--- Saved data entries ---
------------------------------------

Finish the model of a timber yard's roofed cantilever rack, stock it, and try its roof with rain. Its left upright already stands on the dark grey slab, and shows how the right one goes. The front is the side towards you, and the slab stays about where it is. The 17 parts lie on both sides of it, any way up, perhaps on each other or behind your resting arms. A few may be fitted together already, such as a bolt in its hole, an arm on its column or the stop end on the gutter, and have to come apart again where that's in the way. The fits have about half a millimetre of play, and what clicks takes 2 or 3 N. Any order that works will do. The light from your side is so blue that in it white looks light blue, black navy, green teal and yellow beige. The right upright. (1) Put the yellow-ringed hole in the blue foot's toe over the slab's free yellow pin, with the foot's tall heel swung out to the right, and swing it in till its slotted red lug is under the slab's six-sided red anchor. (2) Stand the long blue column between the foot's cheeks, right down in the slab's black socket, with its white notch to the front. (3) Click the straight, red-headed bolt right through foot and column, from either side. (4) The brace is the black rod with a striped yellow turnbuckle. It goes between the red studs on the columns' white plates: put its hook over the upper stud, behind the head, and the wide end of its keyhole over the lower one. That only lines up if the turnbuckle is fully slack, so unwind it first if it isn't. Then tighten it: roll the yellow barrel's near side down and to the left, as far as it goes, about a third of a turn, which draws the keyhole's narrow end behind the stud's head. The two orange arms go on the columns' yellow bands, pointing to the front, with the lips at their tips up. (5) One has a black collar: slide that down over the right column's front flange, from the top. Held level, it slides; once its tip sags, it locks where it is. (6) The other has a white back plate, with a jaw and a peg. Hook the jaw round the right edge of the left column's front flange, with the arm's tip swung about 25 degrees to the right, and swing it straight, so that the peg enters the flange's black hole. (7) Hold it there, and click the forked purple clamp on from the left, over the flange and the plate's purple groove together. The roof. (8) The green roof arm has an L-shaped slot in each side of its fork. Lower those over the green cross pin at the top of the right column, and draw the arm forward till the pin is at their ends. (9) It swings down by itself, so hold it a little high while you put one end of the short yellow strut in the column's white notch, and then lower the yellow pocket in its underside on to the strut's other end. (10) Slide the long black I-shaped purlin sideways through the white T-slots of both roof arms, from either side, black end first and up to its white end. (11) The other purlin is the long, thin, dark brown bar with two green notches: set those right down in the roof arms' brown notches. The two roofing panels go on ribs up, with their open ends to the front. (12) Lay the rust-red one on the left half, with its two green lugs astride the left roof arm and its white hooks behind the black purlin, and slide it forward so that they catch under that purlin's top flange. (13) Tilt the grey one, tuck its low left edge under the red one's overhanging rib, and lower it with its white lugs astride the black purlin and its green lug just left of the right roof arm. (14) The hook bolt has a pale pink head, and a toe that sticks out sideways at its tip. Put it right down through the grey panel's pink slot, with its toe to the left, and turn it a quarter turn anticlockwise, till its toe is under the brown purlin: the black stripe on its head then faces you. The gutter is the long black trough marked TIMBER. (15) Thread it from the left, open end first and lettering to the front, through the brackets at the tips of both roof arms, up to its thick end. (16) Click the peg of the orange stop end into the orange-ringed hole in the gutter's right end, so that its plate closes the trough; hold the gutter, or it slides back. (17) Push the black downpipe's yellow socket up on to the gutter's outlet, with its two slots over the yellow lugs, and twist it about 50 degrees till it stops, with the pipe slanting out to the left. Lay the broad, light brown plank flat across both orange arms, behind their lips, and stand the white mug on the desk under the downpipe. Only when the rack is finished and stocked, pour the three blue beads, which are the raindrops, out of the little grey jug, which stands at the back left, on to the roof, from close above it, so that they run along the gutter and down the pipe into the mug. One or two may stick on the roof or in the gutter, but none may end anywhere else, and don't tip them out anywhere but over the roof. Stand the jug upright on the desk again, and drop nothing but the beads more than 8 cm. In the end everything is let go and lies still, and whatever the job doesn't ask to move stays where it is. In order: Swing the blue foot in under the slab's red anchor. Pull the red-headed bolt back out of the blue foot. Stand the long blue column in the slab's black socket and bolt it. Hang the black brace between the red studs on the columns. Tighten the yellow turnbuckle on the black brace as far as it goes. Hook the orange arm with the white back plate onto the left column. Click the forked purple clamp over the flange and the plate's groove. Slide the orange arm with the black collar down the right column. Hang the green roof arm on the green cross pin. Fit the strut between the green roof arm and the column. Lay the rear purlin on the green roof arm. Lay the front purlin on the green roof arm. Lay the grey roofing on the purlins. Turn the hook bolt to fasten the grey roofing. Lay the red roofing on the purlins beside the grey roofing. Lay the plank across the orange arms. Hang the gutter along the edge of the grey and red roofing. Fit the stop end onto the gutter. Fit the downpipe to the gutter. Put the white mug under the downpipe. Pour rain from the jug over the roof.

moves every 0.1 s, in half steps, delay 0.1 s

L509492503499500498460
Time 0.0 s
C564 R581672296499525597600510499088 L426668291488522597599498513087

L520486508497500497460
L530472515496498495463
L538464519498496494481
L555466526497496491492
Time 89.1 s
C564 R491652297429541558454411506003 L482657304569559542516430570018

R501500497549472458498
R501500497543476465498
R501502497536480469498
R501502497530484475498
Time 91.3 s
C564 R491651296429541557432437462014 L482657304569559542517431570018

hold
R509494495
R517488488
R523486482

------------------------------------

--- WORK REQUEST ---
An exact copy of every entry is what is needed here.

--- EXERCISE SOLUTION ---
Finish the model of a timber yard's roofed cantilever rack, stock it, and try its roof with rain. Its left upright already stands on the dark grey slab, and shows how the right one goes. The front is the side towards you, and the slab stays about where it is. The 17 parts lie on both sides of it, any way up, perhaps on each other or behind your resting arms. A few may be fitted together already, such as a bolt in its hole, an arm on its column or the stop end on the gutter, and have to come apart again where that's in the way. The fits have about half a millimetre of play, and what clicks takes 2 or 3 N. Any order that works will do. The light from your side is so blue that in it white looks light blue, black navy, green teal and yellow beige. The right upright. (1) Put the yellow-ringed hole in the blue foot's toe over the slab's free yellow pin, with the foot's tall heel swung out to the right, and swing it in till its slotted red lug is under the slab's six-sided red anchor. (2) Stand the long blue column between the foot's cheeks, right down in the slab's black socket, with its white notch to the front. (3) Click the straight, red-headed bolt right through foot and column, from either side. (4) The brace is the black rod with a striped yellow turnbuckle. It goes between the red studs on the columns' white plates: put its hook over the upper stud, behind the head, and the wide end of its keyhole over the lower one. That only lines up if the turnbuckle is fully slack, so unwind it first if it isn't. Then tighten it: roll the yellow barrel's near side down and to the left, as far as it goes, about a third of a turn, which draws the keyhole's narrow end behind the stud's head. The two orange arms go on the columns' yellow bands, pointing to the front, with the lips at their tips up. (5) One has a black collar: slide that down over the right column's front flange, from the top. Held level, it slides; once its tip sags, it locks where it is. (6) The other has a white back plate, with a jaw and a peg. Hook the jaw round the right edge of the left column's front flange, with the arm's tip swung about 25 degrees to the right, and swing it straight, so that the peg enters the flange's black hole. (7) Hold it there, and click the forked purple clamp on from the left, over the flange and the plate's purple groove together. The roof. (8) The green roof arm has an L-shaped slot in each side of its fork. Lower those over the green cross pin at the top of the right column, and draw the arm forward till the pin is at their ends. (9) It swings down by itself, so hold it a little high while you put one end of the short yellow strut in the column's white notch, and then lower the yellow pocket in its underside on to the strut's other end. (10) Slide the long black I-shaped purlin sideways through the white T-slots of both roof arms, from either side, black end first and up to its white end. (11) The other purlin is the long, thin, dark brown bar with two green notches: set those right down in the roof arms' brown notches. The two roofing panels go on ribs up, with their open ends to the front. (12) Lay the rust-red one on the left half, with its two green lugs astride the left roof arm and its white hooks behind the black purlin, and slide it forward so that they catch under that purlin's top flange. (13) Tilt the grey one, tuck its low left edge under the red one's overhanging rib, and lower it with its white lugs astride the black purlin and its green lug just left of the right roof arm. (14) The hook bolt has a pale pink head, and a toe that sticks out sideways at its tip. Put it right down through the grey panel's pink slot, with its toe to the left, and turn it a quarter turn anticlockwise, till its toe is under the brown purlin: the black stripe on its head then faces you. The gutter is the long black trough marked TIMBER. (15) Thread it from the left, open end first and lettering to the front, through the brackets at the tips of both roof arms, up to its thick end. (16) Click the peg of the orange stop end into the orange-ringed hole in the gutter's right end, so that its plate closes the trough; hold the gutter, or it slides back. (17) Push the black downpipe's yellow socket up on to the gutter's outlet, with its two slots over the yellow lugs, and twist it about 50 degrees till it stops, with the pipe slanting out to the left. Lay the broad, light brown plank flat across both orange arms, behind their lips, and stand the white mug on the desk under the downpipe. Only when the rack is finished and stocked, pour the three blue beads, which are the raindrops, out of the little grey jug, which stands at the back left, on to the roof, from close above it, so that they run along the gutter and down the pipe into the mug. One or two may stick on the roof or in the gutter, but none may end anywhere else, and don't tip them out anywhere but over the roof. Stand the jug upright on the desk again, and drop nothing but the beads more than 8 cm. In the end everything is let go and lies still, and whatever the job doesn't ask to move stays where it is. In order: Swing the blue foot in under the slab's red anchor. Pull the red-headed bolt back out of the blue foot. Stand the long blue column in the slab's black socket and bolt it. Hang the black brace between the red studs on the columns. Tighten the yellow turnbuckle on the black brace as far as it goes. Hook the orange arm with the white back plate onto the left column. Click the forked purple clamp over the flange and the plate's groove. Slide the orange arm with the black collar down the right column. Hang the green roof arm on the green cross pin. Fit the strut between the green roof arm and the column. Lay the rear purlin on the green roof arm. Lay the front purlin on the green roof arm. Lay the grey roofing on the purlins. Turn the hook bolt to fasten the grey roofing. Lay the red roofing on the purlins beside the grey roofing. Lay the plank across the orange arms. Hang the gutter along the edge of the grey and red roofing. Fit the stop end onto the gutter. Fit the downpipe to the gutter. Put the white mug under the downpipe. Pour rain from the jug over the roof.

moves every 0.1 s, in half steps, delay 0.1 s

L509492503499500498460
Time 0.0 s
C564 R581672296499525597600510499088 L426668291488522597599498513087

L520486508497500497460
L530472515496498495463
L538464519498496494481
L555466526497496491492
Time 89.1 s
C564 R491652297429541558454411506003 L482657304569559542516430570018

R501500497549472458498
R501500497543476465498
R501502497536480469498
R501502497530484475498
Time 91.3 s
C564 R491651296429541557432437462014 L482657304569559542517431570018

hold
R509494495
R517488488
R523486482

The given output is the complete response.